World War I put a damper on this type of human diet/health preoccupation. In the United States, it was 1921 before an American figure emerged who should be given much more credit, Leo Frederick Rettger. Rettger was a professor of bacteriology at Yale for most of his career. Two of his publications are A Treatise on the Transformation of the Intestinal Flora with Special Reference to the Implantation of Bacillus Acidophilus (8) and Lactolbacillus Acidophilus and Its Therapeutic Application (9).

On the practical front at that time, A. D. Burke, head of the Dairy Department of Alabama Polytechnic Institute, published Practical Manufacture of Cultured Milks and Kindred Products (10). Burke's book is, according to the subtitle, "a complete and practical treatise on the manufacture of commercial cultured buttermilks of all types - lactic, Bulgarian, acidophilus, kefir, kumiss, yogurt." It is also a practical treatise on commercial casein, cottage cheese, cream cheese, and commercial sour cream, with information on dried, condensed, and fruit-flavored buttermilk.
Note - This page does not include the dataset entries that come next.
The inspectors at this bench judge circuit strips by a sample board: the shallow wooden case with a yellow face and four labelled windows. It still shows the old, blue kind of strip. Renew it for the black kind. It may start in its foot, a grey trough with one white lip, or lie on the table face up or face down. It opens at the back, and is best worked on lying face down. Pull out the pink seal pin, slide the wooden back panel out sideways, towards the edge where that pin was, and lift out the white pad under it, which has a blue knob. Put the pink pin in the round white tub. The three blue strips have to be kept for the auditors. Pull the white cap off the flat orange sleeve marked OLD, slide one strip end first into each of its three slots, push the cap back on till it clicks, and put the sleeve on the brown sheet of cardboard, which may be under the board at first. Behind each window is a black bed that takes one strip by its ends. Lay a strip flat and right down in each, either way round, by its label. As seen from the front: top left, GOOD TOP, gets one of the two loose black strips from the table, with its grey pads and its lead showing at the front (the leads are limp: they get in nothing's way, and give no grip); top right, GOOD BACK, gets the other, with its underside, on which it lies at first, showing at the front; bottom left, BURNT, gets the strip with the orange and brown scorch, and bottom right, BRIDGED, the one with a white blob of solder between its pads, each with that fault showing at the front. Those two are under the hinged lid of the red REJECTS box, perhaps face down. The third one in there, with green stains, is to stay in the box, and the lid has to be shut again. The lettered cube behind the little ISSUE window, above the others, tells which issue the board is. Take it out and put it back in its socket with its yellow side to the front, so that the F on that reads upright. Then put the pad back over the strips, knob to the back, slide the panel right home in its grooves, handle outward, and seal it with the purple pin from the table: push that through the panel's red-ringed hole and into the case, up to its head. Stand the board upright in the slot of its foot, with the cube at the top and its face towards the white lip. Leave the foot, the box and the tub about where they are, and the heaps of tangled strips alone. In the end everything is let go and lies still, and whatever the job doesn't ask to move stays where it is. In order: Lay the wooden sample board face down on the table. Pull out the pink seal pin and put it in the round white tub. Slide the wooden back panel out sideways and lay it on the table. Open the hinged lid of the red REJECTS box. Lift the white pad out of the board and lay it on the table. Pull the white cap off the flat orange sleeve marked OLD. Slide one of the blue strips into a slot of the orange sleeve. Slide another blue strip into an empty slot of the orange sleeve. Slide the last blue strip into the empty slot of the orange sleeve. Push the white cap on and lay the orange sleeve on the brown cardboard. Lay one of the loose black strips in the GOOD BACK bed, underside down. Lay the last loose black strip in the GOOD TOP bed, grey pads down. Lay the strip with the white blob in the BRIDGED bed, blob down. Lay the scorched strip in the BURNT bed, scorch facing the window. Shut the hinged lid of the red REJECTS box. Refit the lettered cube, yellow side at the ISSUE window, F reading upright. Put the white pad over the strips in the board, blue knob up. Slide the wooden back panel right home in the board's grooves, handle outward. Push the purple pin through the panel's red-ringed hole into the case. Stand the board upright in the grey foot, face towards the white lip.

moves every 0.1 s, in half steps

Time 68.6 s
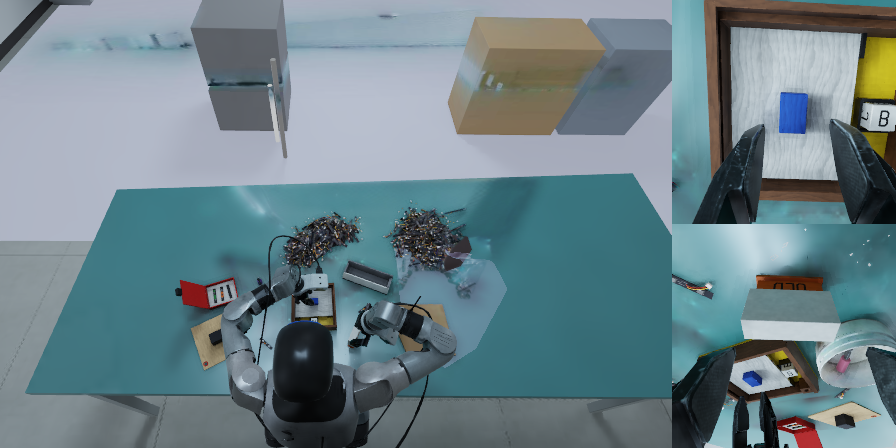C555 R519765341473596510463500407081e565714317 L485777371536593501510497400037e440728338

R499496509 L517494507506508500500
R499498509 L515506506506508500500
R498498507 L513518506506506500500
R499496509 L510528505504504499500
Then came World War II, and until about 1950 very little research and development was seen on fermented milks. Since then increasing attention has been paid to fermented milk products worldwide. The American Cultured Dairy Products Institute was created in the United States in 1965. Several good books have been published, and scientific publications on the subject are proliferating. Manufacturers, researchers, and the public are experimenting with cultured dairy products in North America - and not only with yogurt but with other products as well. Kefir has been available in Los Angeles for more than a decade. In 1985 a New Jersey corporation began producing kefir for the East Coast, and in 1987 several major grocery chains began selling leben.

The future of fermented milk in North America and elsewhere will undoubtedly be exciting and complex.

REFERENCES

1. Frazier, W. C., and D. C. Westhoff. 1987. Food Microbiology. 4th ed. New York: McGraw-Hill Book Co.
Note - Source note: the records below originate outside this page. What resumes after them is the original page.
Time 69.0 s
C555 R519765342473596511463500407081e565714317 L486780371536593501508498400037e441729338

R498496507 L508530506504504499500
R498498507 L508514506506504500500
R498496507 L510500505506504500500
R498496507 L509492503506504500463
2. Campbell, J. R., and R. T. Marshall. 1975. The Science of Providing Milk for Ma''. New York: McGraw-Hill Book Co.

3. Kosikowski, F. V. 1977. Cheese and Fermented Milk Foods 2nd ed. Ann Arbor, Mich.: Edwards Brothers, Inc.

4. International Dairy Federation. 1984. Fermented Milks. Document 179, International Dairy Federation, Brussels, Belgium.

5. International Dairy Federation. 1989. Monograph on Fermented Milks: Science and Technology. International Dairy Federation, Brussels, Belgium.

6. Kurmann, J. A., J. L. Rasic, and M. Kroger. 1990. Encyclopedia of Fermented Fresh Milk Products. New York: Van Nostrand Reinhold.

7. Metchnikoff, E. 1906. The Prolongation of Life. New York: G. P. Putnam and Sons.

8. Rettger, L. F., and H. A. Cheplin. 1921. A Treatise on the Transformation of the Intestinal Flora with Special Reference to the Implantation of Bacillus Acidophilus. New Haven, Conn.: Yale University Press.

9. Rettger, L. F., M. N. Levy, L. Weinstein, and J. E. Weiss. 1935. Lactobacillus Acidophilus and Its Therapeutic Application. New Haven, Conn.: Yale University Press.

10. Burke, A. D. 1938. Practical Manufacture of Cultured Milks and Kindred Products. Milwaukee, Wis.: The Olsen Publishing Co.